На заседании Совета был тихий час. Все мирно дремали после обеда, переваривая пищу, посапывая и постанывая. А Жрец Культурных Процессов, курировавший Средний балетный театр, даже вскрикнул во сне: «Маша, ещё фуэтэ, ещё! Кончаю!». Видимо, снилась постановка балета «Красный Экскаватор».
Не спал один Королиссимус, листал «Лично тело» Одинокова.
- Так, набор хромосом… отпечатки пальцев рук и ног… состав ушной серной массы… биопсия слюны… носовой слизи… толщина и цвет лобковых волос и глубина подмышечных впадин… градус изгиба носа… длина мочки ушей…
Он вообще любил что-нибудь листать. Как и звон медалей это отвлекало от дурных мыслей. Листая, много чего полезного нашёл из жизни старшего подполковника.
Открылась дверь и на цыпочках, чтобы не будить синклит, вошёл Главный Дворцовый Администрант: «Ваше величество, старший подполковник Одиноков просит аудиенции».
«Просит? Лёгок на помине! Зови! – приказал Администранту и захлопал в ладоши. – Иждивенцы, 45 секунд – подъём! Рыть себе могилы руками!». Увидев обезображенные страхом лица жрецов, смилостивился: «Да шутка это, шутка! Вам лопаты дадут, не волнуйтесь!».
Одиноков вошёл строевым шагом и грохнул каблуками:
- Ваше величество, старший подполковник Одиноков по вашему приказанию явился!
- Явился не запылился. А почему не покончил с собой? Иль поэта нашёл?
- Так точно, нашёл.
- Ну и где он?
- Перед вами, Ваше Величество!
Перед Королиссимусом сидел Жрец Общей Безопасности.
- Вот так-так, - сказал Королиссимус. – Как же ты долго нас за нос водил! Всё утро. Я не я и кобыла не моя. Попался, поэтишка мерзкий! Повесить!
Жрец упал в обморок. Одиноков кашлянул, привлекая к себе внимание:
- Никак нет, Ваше Величество, не он. А я.

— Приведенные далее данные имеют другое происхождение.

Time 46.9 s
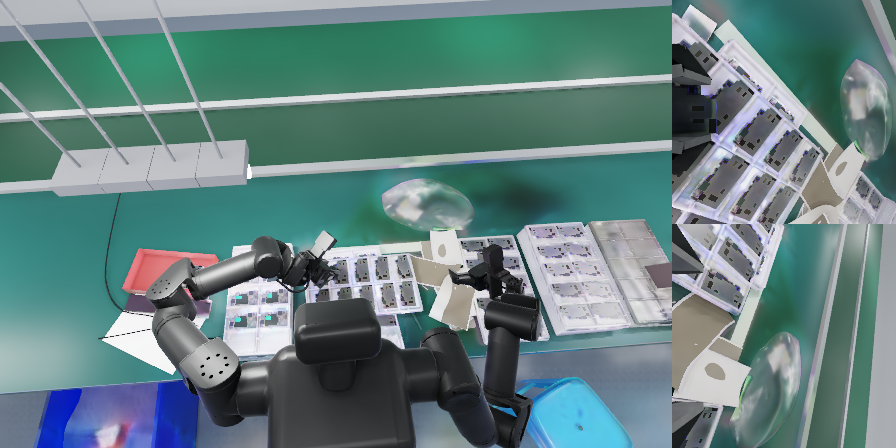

- Что ты? Начальство выгораживаешь? Так не жалей его. Он тебя давно уже зарыл и надпись написал: у попа была собака. Кстати, о ком это речь? И чего тебе его жалеть, да пусть он висит, жопа с ручкой.
- Поэму написал я.
Королиссимус вздохнул:
- Слушай, старший подполковник. Ну что ты мне мозги засираешь? С утра пораньше! «Он написал поэму!» Да кто тебе поверит, дураку? Ты и двух слов связать не можешь, а тут их – почти триста, я считал, пока эти спали, да ещё запятые! Или выпил? И потянуло на подвиг и жертвы? Так бывает с непривычки.
- Никак нет. Не пил. Я написал эту антирайскую поэму. Я нарушил присягу. Посягнул на святое. И готов понести наказание согласно штатному расписанию. Рубите меня на куски!
Королиссимус вздохнул:
- Есть же на свете дураки! А наши дураки лучше других дураков. Иди домой, проспись! Рубите его на куски, режьте его на части! Кидзадзадзе! Наивных тут нет тебе верить. Ты сначала срифмуй слово «дятел», я посмотрю, какой ты поэт. Срань-герань? Я – поэт, зовуся фуй, от меня вам поцелуй! Ха-ха! Знаем мы эти штуки, проходили. Топай до хаты! А жреца в расход, как очухается.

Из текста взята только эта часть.